Ciudad Victoria, Tamaulipas.- Ante el aumento de muertes por enfermedades cardiovasculares, el diputado Sergio Arturo Ojeda Castillo presentó una iniciativa para convertir espacios públicos de Tamaulipas en zonas cardioprotegidas equipadas con desfibriladores y personal capacitado.
La propuesta busca reformar la Ley de Salud estatal para obligar la instalación de Desfibriladores Externos Automáticos (DEA) en edificios públicos, centros comerciales, escuelas, terminales de transporte, gimnasios y sitios con alta concentración de personas.
El legislador advirtió que los paros cardiacos representan una de las principales emergencias médicas y que cada minuto sin atención reduce entre siete y diez por ciento las posibilidades de supervivencia.

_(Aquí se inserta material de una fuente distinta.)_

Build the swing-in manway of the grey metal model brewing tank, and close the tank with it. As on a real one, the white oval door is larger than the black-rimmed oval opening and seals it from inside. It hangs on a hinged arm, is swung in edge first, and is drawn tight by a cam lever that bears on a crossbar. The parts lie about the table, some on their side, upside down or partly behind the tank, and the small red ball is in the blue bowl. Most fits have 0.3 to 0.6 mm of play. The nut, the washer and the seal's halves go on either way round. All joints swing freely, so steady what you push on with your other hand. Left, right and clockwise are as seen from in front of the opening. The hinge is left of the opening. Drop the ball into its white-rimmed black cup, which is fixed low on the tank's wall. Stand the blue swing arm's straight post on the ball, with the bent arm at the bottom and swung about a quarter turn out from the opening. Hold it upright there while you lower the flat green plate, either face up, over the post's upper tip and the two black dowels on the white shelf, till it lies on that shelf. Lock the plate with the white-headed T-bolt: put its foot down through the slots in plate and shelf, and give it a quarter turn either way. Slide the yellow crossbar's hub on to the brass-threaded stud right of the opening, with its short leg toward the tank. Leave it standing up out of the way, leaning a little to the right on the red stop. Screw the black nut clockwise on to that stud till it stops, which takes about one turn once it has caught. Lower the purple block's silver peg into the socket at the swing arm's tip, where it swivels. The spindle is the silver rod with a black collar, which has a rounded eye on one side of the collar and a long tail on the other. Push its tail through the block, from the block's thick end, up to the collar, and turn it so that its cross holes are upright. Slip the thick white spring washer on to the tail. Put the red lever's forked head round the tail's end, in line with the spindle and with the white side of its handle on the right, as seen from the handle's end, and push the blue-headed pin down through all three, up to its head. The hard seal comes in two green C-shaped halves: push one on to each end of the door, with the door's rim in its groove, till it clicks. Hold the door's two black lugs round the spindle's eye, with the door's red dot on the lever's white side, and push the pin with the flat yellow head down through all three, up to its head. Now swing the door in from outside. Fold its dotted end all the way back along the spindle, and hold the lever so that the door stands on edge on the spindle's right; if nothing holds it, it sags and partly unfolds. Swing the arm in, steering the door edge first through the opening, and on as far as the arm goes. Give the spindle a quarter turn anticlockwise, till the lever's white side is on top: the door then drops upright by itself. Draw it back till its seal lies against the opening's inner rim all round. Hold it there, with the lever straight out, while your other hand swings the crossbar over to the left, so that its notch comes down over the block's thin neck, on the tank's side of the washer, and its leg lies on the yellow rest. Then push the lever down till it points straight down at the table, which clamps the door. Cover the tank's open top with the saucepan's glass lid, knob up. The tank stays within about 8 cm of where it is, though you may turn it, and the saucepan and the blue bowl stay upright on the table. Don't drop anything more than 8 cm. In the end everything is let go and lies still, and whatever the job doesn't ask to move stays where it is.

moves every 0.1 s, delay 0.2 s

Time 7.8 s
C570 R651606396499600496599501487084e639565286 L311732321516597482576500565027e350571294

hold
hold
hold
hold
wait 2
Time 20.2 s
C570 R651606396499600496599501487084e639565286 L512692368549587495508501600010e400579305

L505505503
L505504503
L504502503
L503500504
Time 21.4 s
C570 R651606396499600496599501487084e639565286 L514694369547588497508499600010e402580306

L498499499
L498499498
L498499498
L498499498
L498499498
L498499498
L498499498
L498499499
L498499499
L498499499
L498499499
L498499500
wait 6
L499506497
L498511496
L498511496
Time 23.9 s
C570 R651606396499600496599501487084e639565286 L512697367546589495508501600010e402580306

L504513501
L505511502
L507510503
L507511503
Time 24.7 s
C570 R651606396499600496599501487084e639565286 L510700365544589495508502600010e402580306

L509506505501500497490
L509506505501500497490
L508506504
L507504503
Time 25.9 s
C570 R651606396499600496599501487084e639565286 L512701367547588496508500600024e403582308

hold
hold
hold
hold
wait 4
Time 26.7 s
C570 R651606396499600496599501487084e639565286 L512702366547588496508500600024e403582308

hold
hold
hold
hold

La iniciativa contempla la creación de un sistema estatal de espacios cardioprotegidos, donde además de contar con desfibriladores exista personal entrenado en reanimación cardiopulmonar para brindar una respuesta inmediata.

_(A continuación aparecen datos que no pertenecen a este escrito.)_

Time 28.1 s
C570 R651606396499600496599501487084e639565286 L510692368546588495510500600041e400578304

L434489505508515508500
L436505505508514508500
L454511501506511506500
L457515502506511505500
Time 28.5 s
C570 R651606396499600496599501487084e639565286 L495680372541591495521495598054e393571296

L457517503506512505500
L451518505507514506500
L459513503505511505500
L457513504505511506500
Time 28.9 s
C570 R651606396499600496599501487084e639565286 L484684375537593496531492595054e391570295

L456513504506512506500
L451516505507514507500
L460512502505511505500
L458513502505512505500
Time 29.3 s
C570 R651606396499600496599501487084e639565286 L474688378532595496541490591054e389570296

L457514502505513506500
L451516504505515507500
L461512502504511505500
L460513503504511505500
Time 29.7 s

Entre las medidas planteadas destaca que todos los municipios deberán disponer al menos de un DEA instalado en centros de salud, con acceso permanente para atender emergencias cardiacas.
También se propone que inmuebles o eventos con afluencia superior a 500 personas cuenten obligatoriamente con desfibriladores, protocolos de atención y trabajadores capacitados para actuar durante una contingencia.
El proyecto establece que al menos 30 por ciento del personal de edificios considerados cardioprotegidos deberá acreditar capacitación en reanimación cardiopulmonar y manejo de estos dispositivos especializados.
Asimismo, plantea crear un registro estatal de instructores, empresas capacitadoras y primeros respondientes certificados por la Secretaría de Salud para garantizar estándares internacionales de preparación.
Ojeda Castillo argumentó que la medida responde a una realidad alarmante, ya que las enfermedades del corazón continúan siendo la principal causa de muerte en México y el mundo.
La iniciativa también contempla protección legal para quienes utilicen desfibriladores durante una emergencia, siempre que actúen de buena fe para intentar salvar la vida de una persona.